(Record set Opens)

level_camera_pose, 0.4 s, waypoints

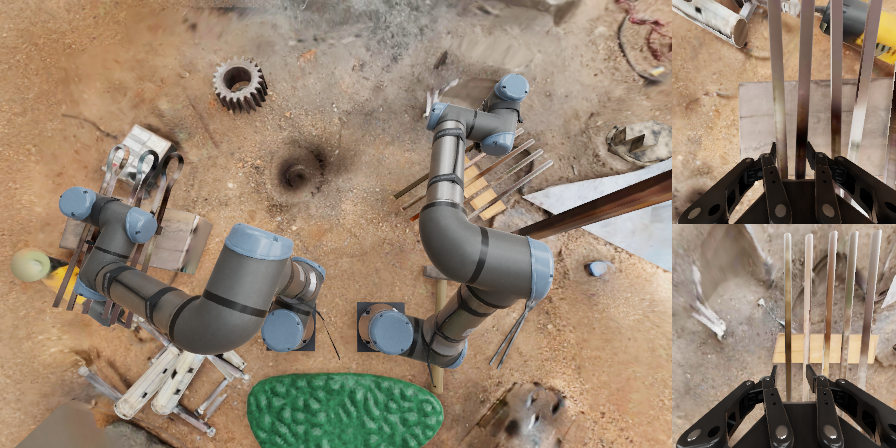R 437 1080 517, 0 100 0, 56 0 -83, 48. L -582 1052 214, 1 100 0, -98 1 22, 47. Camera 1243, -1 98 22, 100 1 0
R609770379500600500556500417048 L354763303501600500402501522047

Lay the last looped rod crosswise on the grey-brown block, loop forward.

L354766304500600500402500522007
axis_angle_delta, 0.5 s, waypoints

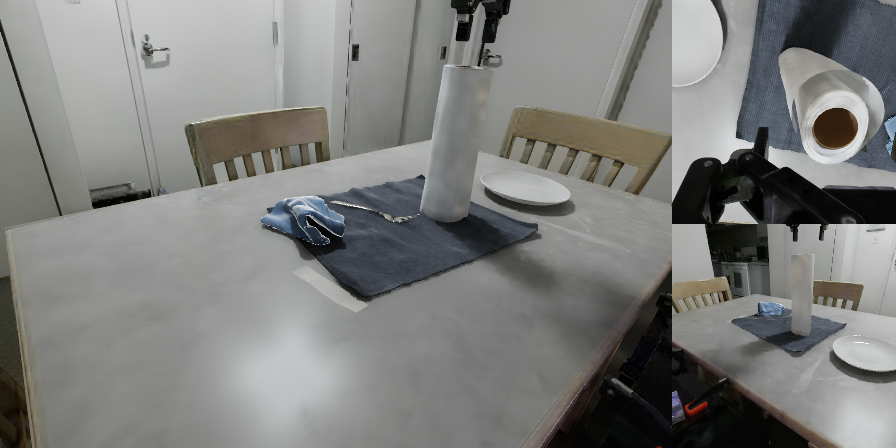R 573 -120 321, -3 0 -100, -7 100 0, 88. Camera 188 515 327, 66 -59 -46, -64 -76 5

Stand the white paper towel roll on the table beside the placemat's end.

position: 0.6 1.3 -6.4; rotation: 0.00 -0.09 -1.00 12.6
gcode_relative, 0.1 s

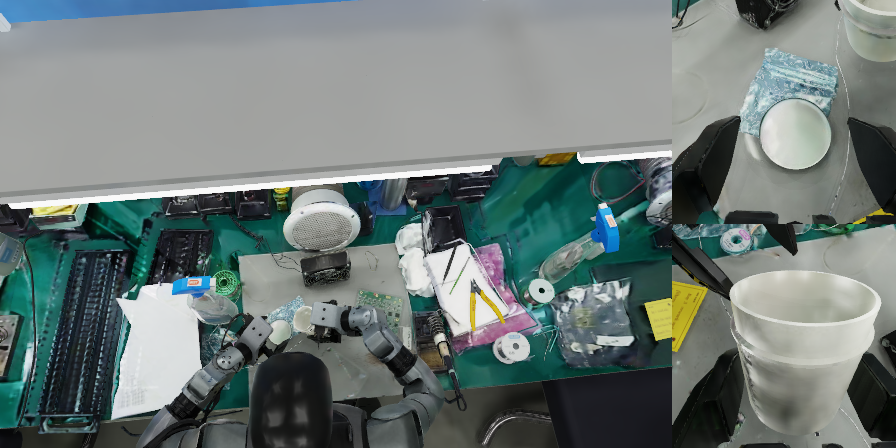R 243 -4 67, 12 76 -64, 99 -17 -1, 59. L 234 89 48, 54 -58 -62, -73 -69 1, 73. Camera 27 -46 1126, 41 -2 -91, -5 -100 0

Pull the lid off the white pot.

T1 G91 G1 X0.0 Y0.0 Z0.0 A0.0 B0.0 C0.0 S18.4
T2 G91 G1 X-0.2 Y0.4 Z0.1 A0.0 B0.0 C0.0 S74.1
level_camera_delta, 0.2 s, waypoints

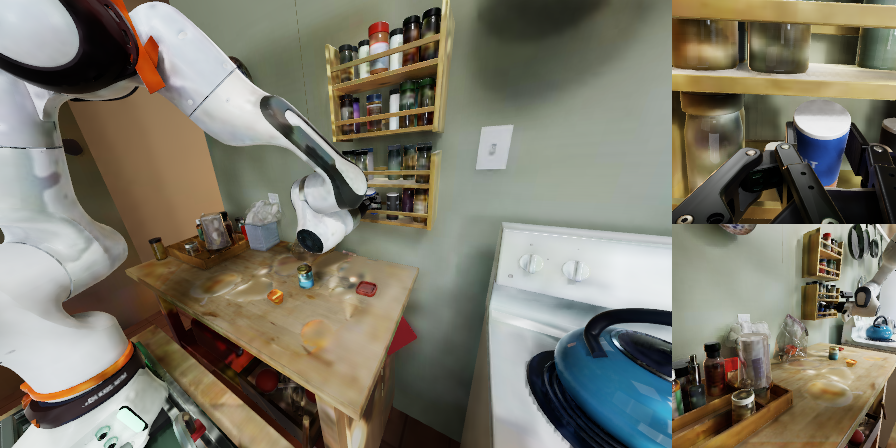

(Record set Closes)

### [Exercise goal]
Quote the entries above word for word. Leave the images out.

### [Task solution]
level_camera_pose, 0.4 s, waypoints

R 437 1080 517, 0 100 0, 56 0 -83, 48. L -582 1052 214, 1 100 0, -98 1 22, 47. Camera 1243, -1 98 22, 100 1 0
R609770379500600500556500417048 L354763303501600500402501522047

Lay the last looped rod crosswise on the grey-brown block, loop forward.

L354766304500600500402500522007
axis_angle_delta, 0.5 s, waypoints

R 573 -120 321, -3 0 -100, -7 100 0, 88. Camera 188 515 327, 66 -59 -46, -64 -76 5

Stand the white paper towel roll on the table beside the placemat's end.

position: 0.6 1.3 -6.4; rotation: 0.00 -0.09 -1.00 12.6
gcode_relative, 0.1 s

R 243 -4 67, 12 76 -64, 99 -17 -1, 59. L 234 89 48, 54 -58 -62, -73 -69 1, 73. Camera 27 -46 1126, 41 -2 -91, -5 -100 0

Pull the lid off the white pot.

T1 G91 G1 X0.0 Y0.0 Z0.0 A0.0 B0.0 C0.0 S18.4
T2 G91 G1 X-0.2 Y0.4 Z0.1 A0.0 B0.0 C0.0 S74.1
level_camera_delta, 0.2 s, waypoints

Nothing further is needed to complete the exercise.